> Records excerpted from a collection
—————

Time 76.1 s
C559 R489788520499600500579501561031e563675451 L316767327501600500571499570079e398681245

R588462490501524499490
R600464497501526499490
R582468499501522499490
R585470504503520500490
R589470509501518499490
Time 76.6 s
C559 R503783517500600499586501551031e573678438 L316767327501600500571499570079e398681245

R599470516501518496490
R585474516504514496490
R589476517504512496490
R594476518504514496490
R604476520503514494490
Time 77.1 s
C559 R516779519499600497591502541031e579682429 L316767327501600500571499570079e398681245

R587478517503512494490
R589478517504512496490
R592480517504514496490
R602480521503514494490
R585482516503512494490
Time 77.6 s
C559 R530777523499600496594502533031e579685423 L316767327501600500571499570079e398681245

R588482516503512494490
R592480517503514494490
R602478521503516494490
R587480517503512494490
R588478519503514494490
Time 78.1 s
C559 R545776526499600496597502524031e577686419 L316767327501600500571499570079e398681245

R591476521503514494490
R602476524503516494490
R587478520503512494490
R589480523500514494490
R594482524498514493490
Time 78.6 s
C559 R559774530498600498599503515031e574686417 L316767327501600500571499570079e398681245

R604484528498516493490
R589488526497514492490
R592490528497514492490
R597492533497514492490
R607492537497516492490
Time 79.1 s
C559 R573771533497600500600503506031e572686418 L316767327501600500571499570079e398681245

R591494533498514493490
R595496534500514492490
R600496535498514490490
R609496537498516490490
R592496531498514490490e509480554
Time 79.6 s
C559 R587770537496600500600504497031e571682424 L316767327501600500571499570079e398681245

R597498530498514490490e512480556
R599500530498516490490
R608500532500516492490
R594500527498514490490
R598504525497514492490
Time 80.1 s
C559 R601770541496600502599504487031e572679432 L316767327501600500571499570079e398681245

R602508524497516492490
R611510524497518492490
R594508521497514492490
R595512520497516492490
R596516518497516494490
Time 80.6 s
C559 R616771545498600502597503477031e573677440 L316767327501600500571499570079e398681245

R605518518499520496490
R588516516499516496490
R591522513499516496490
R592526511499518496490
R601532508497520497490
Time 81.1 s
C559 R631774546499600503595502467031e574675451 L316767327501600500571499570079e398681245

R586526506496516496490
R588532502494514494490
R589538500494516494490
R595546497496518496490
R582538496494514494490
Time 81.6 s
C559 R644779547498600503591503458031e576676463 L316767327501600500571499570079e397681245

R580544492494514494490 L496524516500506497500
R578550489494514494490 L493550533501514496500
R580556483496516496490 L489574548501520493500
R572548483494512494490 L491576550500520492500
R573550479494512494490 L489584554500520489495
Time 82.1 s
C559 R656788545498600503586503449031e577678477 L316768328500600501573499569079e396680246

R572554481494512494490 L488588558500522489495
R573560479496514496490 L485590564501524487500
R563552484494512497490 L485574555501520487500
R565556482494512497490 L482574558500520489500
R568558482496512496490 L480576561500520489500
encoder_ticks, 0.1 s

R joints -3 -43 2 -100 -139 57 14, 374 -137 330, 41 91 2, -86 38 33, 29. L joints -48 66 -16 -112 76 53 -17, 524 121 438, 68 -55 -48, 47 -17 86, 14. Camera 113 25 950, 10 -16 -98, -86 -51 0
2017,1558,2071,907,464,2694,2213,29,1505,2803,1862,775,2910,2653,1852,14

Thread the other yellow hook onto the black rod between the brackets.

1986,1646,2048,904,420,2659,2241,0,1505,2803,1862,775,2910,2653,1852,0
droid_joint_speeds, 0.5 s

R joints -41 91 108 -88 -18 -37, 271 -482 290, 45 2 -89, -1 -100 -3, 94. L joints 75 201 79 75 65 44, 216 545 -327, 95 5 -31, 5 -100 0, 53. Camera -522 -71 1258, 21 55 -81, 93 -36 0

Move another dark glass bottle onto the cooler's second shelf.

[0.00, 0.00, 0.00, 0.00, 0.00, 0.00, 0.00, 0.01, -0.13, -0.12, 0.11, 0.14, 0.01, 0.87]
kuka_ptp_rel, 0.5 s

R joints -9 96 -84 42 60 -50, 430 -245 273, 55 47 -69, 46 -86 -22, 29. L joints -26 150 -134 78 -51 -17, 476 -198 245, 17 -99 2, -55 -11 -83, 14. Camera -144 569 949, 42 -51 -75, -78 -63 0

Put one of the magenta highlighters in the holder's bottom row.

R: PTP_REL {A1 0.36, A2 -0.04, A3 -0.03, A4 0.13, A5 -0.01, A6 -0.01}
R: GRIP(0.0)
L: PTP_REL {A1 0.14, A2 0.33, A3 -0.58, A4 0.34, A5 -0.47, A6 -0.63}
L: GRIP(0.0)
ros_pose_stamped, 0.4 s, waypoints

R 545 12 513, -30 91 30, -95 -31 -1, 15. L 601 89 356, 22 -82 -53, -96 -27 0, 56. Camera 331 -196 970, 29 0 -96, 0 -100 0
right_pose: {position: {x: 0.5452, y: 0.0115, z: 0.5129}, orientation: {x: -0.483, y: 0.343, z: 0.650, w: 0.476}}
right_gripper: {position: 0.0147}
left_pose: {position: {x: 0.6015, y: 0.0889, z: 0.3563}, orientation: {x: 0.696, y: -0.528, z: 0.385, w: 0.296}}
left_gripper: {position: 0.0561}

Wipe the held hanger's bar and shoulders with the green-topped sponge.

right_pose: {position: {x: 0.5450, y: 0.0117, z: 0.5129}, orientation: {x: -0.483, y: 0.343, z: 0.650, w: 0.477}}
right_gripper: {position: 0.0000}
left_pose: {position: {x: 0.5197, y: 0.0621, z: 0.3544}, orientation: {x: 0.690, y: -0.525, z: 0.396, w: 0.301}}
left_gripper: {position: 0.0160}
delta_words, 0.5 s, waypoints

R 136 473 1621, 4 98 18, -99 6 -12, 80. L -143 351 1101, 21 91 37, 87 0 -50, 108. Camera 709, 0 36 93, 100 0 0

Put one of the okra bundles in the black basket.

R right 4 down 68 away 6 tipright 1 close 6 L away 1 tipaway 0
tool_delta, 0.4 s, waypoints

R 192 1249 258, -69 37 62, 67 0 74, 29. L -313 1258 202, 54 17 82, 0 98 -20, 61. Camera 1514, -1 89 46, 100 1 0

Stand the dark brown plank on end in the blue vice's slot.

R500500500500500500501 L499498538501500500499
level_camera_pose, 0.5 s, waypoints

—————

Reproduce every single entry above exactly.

Time 76.1 s
C559 R489788520499600500579501561031e563675451 L316767327501600500571499570079e398681245

R588462490501524499490
R600464497501526499490
R582468499501522499490
R585470504503520500490
R589470509501518499490
Time 76.6 s
C559 R503783517500600499586501551031e573678438 L316767327501600500571499570079e398681245

R599470516501518496490
R585474516504514496490
R589476517504512496490
R594476518504514496490
R604476520503514494490
Time 77.1 s
C559 R516779519499600497591502541031e579682429 L316767327501600500571499570079e398681245

R587478517503512494490
R589478517504512496490
R592480517504514496490
R602480521503514494490
R585482516503512494490
Time 77.6 s
C559 R530777523499600496594502533031e579685423 L316767327501600500571499570079e398681245

R588482516503512494490
R592480517503514494490
R602478521503516494490
R587480517503512494490
R588478519503514494490
Time 78.1 s
C559 R545776526499600496597502524031e577686419 L316767327501600500571499570079e398681245

R591476521503514494490
R602476524503516494490
R587478520503512494490
R589480523500514494490
R594482524498514493490
Time 78.6 s
C559 R559774530498600498599503515031e574686417 L316767327501600500571499570079e398681245

R604484528498516493490
R589488526497514492490
R592490528497514492490
R597492533497514492490
R607492537497516492490
Time 79.1 s
C559 R573771533497600500600503506031e572686418 L316767327501600500571499570079e398681245

R591494533498514493490
R595496534500514492490
R600496535498514490490
R609496537498516490490
R592496531498514490490e509480554
Time 79.6 s
C559 R587770537496600500600504497031e571682424 L316767327501600500571499570079e398681245

R597498530498514490490e512480556
R599500530498516490490
R608500532500516492490
R594500527498514490490
R598504525497514492490
Time 80.1 s
C559 R601770541496600502599504487031e572679432 L316767327501600500571499570079e398681245

R602508524497516492490
R611510524497518492490
R594508521497514492490
R595512520497516492490
R596516518497516494490
Time 80.6 s
C559 R616771545498600502597503477031e573677440 L316767327501600500571499570079e398681245

R605518518499520496490
R588516516499516496490
R591522513499516496490
R592526511499518496490
R601532508497520497490
Time 81.1 s
C559 R631774546499600503595502467031e574675451 L316767327501600500571499570079e398681245

R586526506496516496490
R588532502494514494490
R589538500494516494490
R595546497496518496490
R582538496494514494490
Time 81.6 s
C559 R644779547498600503591503458031e576676463 L316767327501600500571499570079e397681245

R580544492494514494490 L496524516500506497500
R578550489494514494490 L493550533501514496500
R580556483496516496490 L489574548501520493500
R572548483494512494490 L491576550500520492500
R573550479494512494490 L489584554500520489495
Time 82.1 s
C559 R656788545498600503586503449031e577678477 L316768328500600501573499569079e396680246

R572554481494512494490 L488588558500522489495
R573560479496514496490 L485590564501524487500
R563552484494512497490 L485574555501520487500
R565556482494512497490 L482574558500520489500
R568558482496512496490 L480576561500520489500
encoder_ticks, 0.1 s

R joints -3 -43 2 -100 -139 57 14, 374 -137 330, 41 91 2, -86 38 33, 29. L joints -48 66 -16 -112 76 53 -17, 524 121 438, 68 -55 -48, 47 -17 86, 14. Camera 113 25 950, 10 -16 -98, -86 -51 0
2017,1558,2071,907,464,2694,2213,29,1505,2803,1862,775,2910,2653,1852,14

Thread the other yellow hook onto the black rod between the brackets.

1986,1646,2048,904,420,2659,2241,0,1505,2803,1862,775,2910,2653,1852,0
droid_joint_speeds, 0.5 s

R joints -41 91 108 -88 -18 -37, 271 -482 290, 45 2 -89, -1 -100 -3, 94. L joints 75 201 79 75 65 44, 216 545 -327, 95 5 -31, 5 -100 0, 53. Camera -522 -71 1258, 21 55 -81, 93 -36 0

Move another dark glass bottle onto the cooler's second shelf.

[0.00, 0.00, 0.00, 0.00, 0.00, 0.00, 0.00, 0.01, -0.13, -0.12, 0.11, 0.14, 0.01, 0.87]
kuka_ptp_rel, 0.5 s

R joints -9 96 -84 42 60 -50, 430 -245 273, 55 47 -69, 46 -86 -22, 29. L joints -26 150 -134 78 -51 -17, 476 -198 245, 17 -99 2, -55 -11 -83, 14. Camera -144 569 949, 42 -51 -75, -78 -63 0

Put one of the magenta highlighters in the holder's bottom row.

R: PTP_REL {A1 0.36, A2 -0.04, A3 -0.03, A4 0.13, A5 -0.01, A6 -0.01}
R: GRIP(0.0)
L: PTP_REL {A1 0.14, A2 0.33, A3 -0.58, A4 0.34, A5 -0.47, A6 -0.63}
L: GRIP(0.0)
ros_pose_stamped, 0.4 s, waypoints

R 545 12 513, -30 91 30, -95 -31 -1, 15. L 601 89 356, 22 -82 -53, -96 -27 0, 56. Camera 331 -196 970, 29 0 -96, 0 -100 0
right_pose: {position: {x: 0.5452, y: 0.0115, z: 0.5129}, orientation: {x: -0.483, y: 0.343, z: 0.650, w: 0.476}}
right_gripper: {position: 0.0147}
left_pose: {position: {x: 0.6015, y: 0.0889, z: 0.3563}, orientation: {x: 0.696, y: -0.528, z: 0.385, w: 0.296}}
left_gripper: {position: 0.0561}

Wipe the held hanger's bar and shoulders with the green-topped sponge.

right_pose: {position: {x: 0.5450, y: 0.0117, z: 0.5129}, orientation: {x: -0.483, y: 0.343, z: 0.650, w: 0.477}}
right_gripper: {position: 0.0000}
left_pose: {position: {x: 0.5197, y: 0.0621, z: 0.3544}, orientation: {x: 0.690, y: -0.525, z: 0.396, w: 0.301}}
left_gripper: {position: 0.0160}
delta_words, 0.5 s, waypoints

R 136 473 1621, 4 98 18, -99 6 -12, 80. L -143 351 1101, 21 91 37, 87 0 -50, 108. Camera 709, 0 36 93, 100 0 0

Put one of the okra bundles in the black basket.

R right 4 down 68 away 6 tipright 1 close 6 L away 1 tipaway 0
tool_delta, 0.4 s, waypoints

R 192 1249 258, -69 37 62, 67 0 74, 29. L -313 1258 202, 54 17 82, 0 98 -20, 61. Camera 1514, -1 89 46, 100 1 0

Stand the dark brown plank on end in the blue vice's slot.

R500500500500500500501 L499498538501500500499
level_camera_pose, 0.5 s, waypoints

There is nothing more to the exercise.